At the beginning of 2016 we once again increased our position. At that point, the market's unease came to a climax and the stock price hit a nadir. Speculations of major lossed abounded and many feared that the bank would not be able to fulfil its new capital adequacy requirements.

Never catch a falling knife, the saying goes

And yet we did just that. Why? 

The clue here is the margin of safety. As we topped up on SR-Bank shares, they were priced at just 60 per cent of shareholders' equity and below seven times likely earnings per share. In our estimation the bank could absorb major losses and still appear cheap.
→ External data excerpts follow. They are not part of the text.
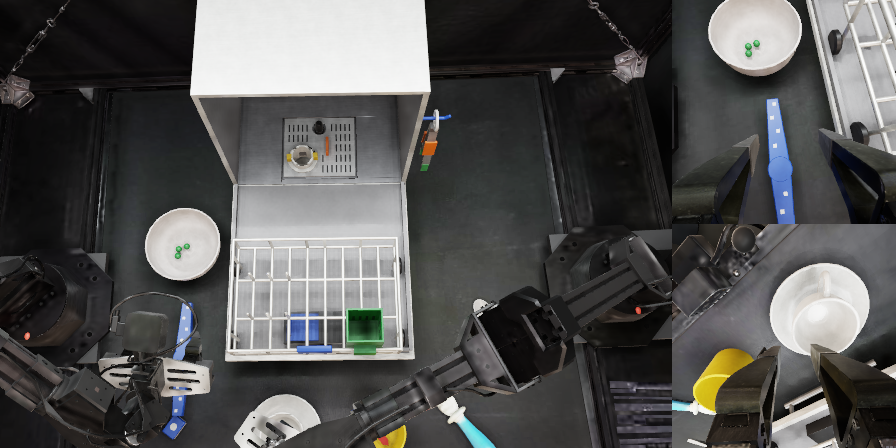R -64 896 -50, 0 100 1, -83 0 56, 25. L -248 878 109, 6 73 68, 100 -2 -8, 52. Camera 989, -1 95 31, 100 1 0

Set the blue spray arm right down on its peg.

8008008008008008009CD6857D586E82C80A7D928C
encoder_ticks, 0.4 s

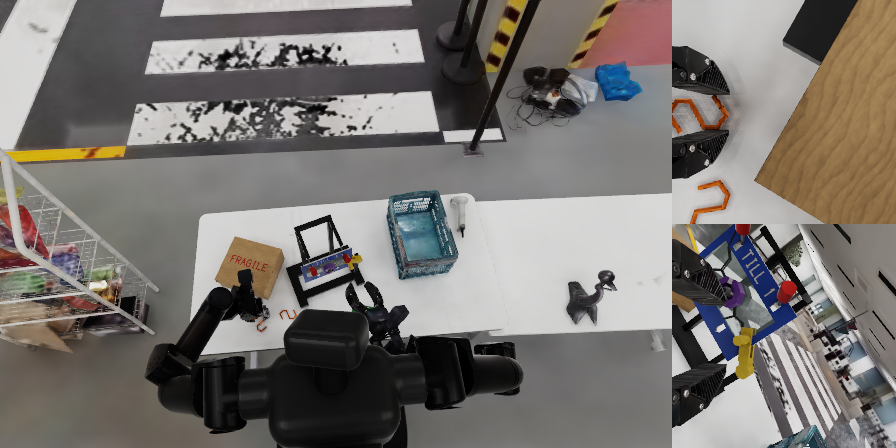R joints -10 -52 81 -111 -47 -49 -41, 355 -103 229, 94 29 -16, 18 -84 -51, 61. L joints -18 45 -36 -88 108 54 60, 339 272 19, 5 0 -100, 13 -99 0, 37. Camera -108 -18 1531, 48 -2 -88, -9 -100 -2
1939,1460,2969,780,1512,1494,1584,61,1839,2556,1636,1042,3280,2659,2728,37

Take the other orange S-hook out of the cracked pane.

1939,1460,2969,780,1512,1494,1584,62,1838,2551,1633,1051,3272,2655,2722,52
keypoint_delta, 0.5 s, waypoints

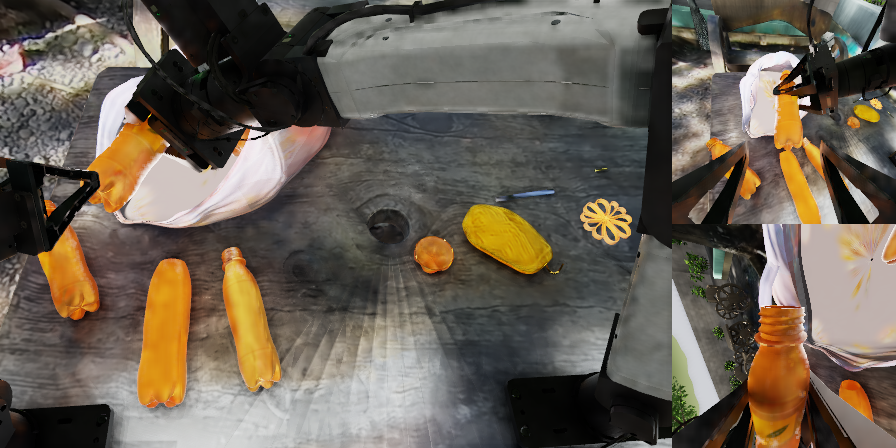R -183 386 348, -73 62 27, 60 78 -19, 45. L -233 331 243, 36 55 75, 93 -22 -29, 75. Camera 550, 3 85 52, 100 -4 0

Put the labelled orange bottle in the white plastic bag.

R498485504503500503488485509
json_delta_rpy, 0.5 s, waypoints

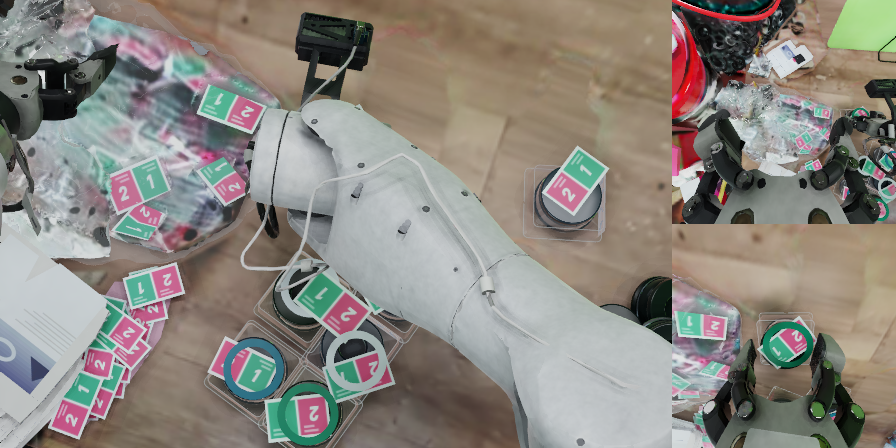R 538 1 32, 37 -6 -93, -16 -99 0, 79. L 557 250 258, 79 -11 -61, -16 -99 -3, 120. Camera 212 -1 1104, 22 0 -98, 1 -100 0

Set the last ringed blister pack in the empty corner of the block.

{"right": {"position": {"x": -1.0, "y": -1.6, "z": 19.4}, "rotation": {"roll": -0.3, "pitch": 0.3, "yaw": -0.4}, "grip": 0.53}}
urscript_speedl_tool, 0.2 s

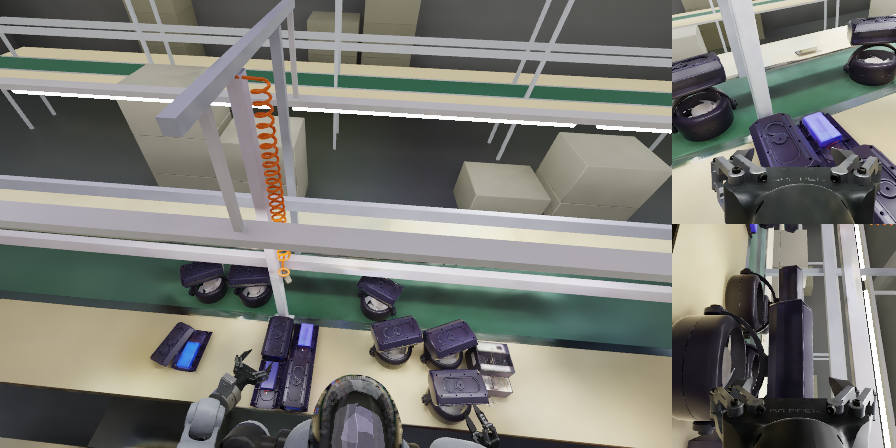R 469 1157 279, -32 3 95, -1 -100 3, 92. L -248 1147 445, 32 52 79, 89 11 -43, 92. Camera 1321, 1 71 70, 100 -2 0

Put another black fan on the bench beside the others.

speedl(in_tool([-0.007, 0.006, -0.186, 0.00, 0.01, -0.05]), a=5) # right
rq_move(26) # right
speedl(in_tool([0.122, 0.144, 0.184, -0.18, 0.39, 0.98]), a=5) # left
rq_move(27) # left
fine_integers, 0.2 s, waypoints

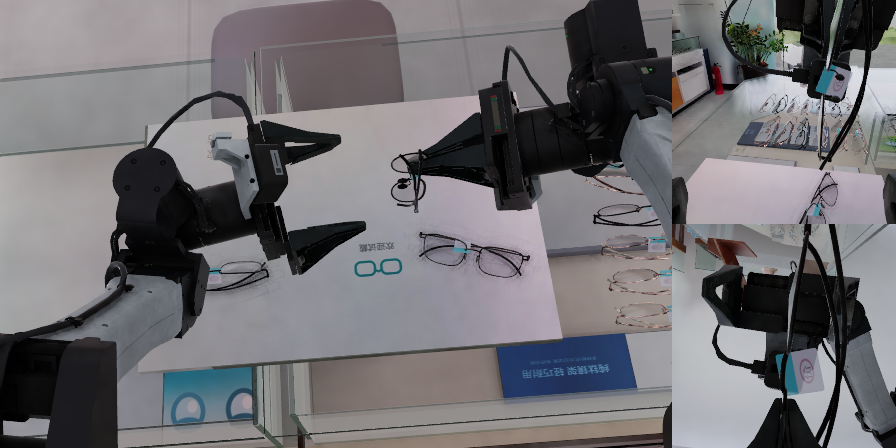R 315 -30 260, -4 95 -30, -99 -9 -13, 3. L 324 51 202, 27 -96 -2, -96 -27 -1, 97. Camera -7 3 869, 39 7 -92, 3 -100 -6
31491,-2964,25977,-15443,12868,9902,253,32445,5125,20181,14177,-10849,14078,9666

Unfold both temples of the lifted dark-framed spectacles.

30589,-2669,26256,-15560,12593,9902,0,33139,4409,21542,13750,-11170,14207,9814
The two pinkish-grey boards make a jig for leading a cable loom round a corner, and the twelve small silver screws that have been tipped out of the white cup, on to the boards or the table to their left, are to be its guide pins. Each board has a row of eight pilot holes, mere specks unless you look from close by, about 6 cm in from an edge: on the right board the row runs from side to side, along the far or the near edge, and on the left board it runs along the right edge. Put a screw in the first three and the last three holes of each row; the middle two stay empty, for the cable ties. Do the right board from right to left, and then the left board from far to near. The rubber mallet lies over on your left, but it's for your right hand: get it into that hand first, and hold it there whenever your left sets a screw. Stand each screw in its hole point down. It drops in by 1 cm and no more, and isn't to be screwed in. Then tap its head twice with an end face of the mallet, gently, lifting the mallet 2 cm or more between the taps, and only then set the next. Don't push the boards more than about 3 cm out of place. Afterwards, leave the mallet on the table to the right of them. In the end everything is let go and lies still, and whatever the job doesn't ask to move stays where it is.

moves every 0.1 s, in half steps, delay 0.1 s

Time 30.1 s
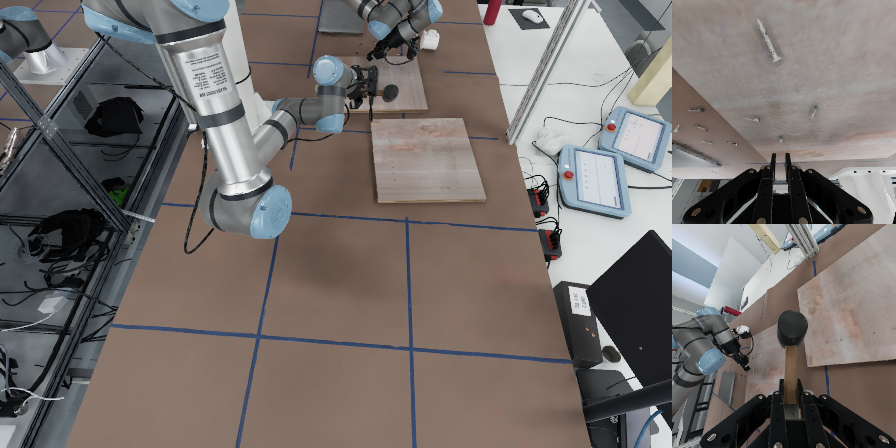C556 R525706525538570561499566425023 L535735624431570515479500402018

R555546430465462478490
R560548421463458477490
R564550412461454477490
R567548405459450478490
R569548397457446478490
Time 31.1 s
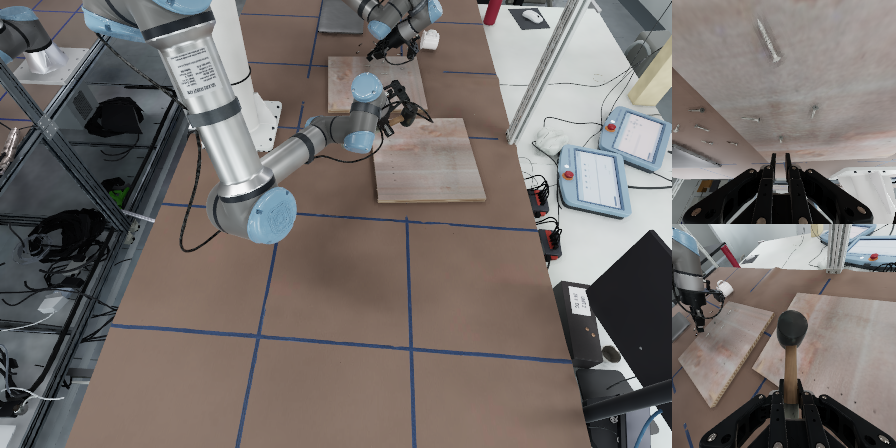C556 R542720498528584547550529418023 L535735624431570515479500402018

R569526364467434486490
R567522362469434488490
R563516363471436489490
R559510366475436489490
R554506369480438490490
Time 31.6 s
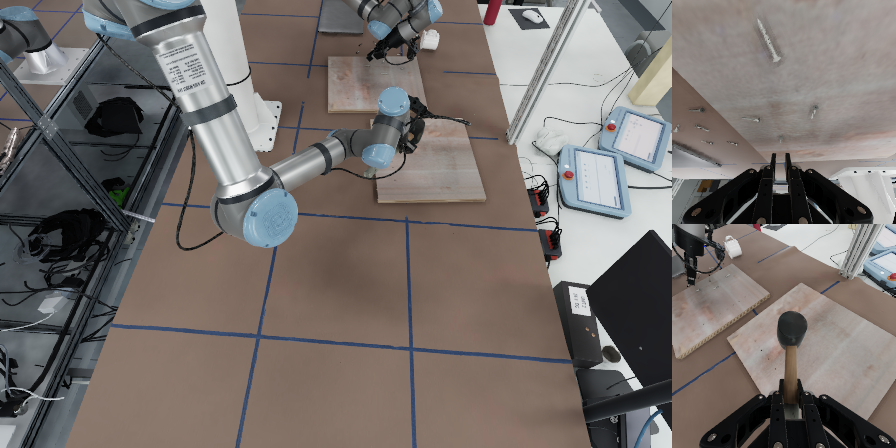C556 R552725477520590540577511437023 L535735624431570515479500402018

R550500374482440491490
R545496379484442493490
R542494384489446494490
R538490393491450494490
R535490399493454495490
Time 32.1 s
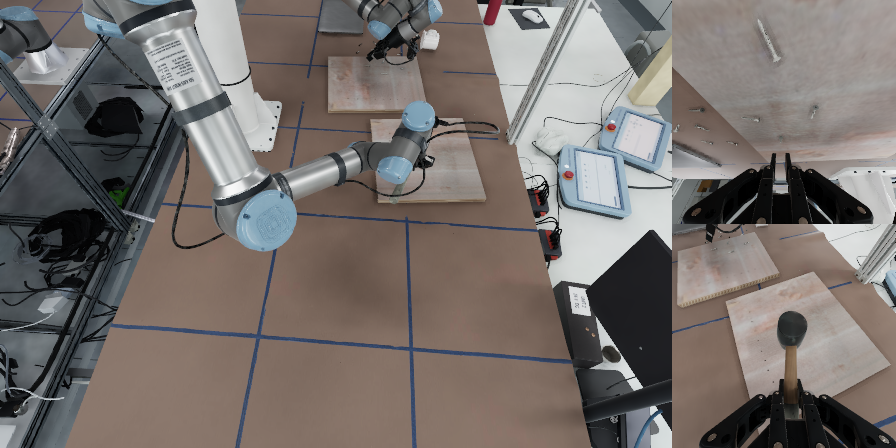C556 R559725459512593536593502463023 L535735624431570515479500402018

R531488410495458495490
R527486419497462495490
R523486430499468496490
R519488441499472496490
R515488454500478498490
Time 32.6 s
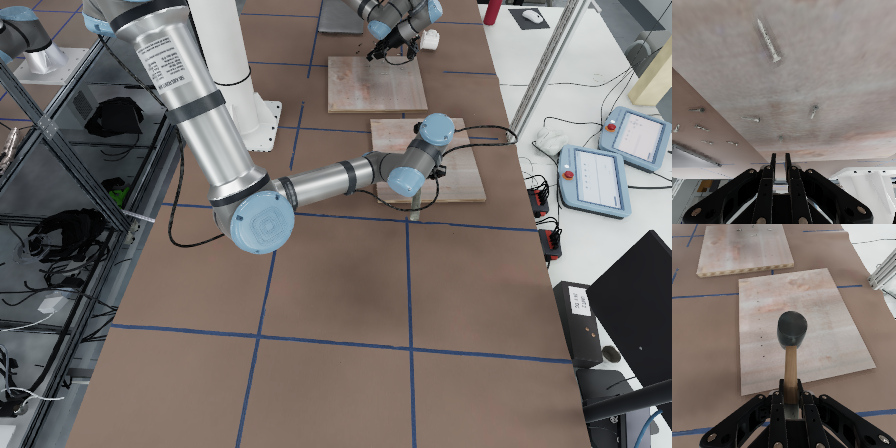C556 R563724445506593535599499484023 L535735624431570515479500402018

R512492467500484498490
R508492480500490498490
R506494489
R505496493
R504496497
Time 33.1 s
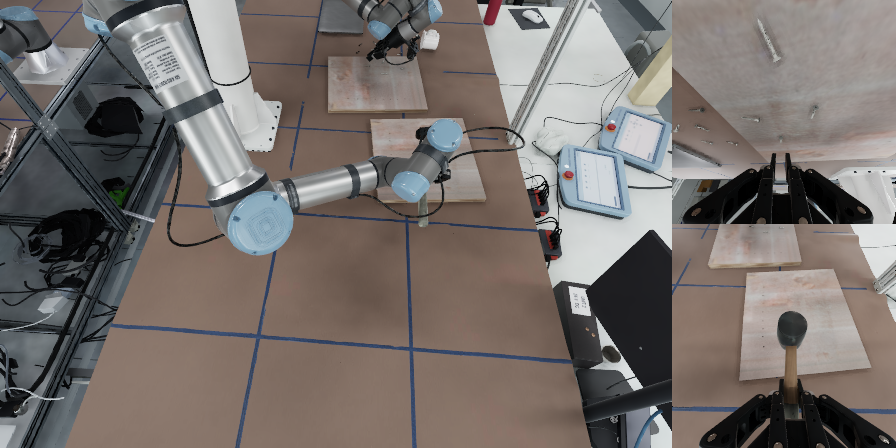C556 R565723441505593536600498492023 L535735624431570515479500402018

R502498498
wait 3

Kontor SR-Bank. Foto: SpareBank 1 SR-Bank
Photo: SpareBank 1 SR-Bank

We had made a thorough job analysing the bank – and we patiently trusted our own analyses even when the market indicated we had got it totally wrong.

And then things changed. In both 2016 and 2017 SR-Bank was one of the definite stock market stars. At the end of 2017 the share price had almost tripled in less than two years. The solid safety of margin finally trumped shortterm misgivings.

 

The article is an excerpt from our 2017 Annual report.

Historical returns are no guarantee for future returns. Future returns will depend, inter alia, on, market developments, the portfolio manager's skill, the fund's risk profile, as well as fees for subscription, management and redemption. Returns may become negative as a result of negative price developments.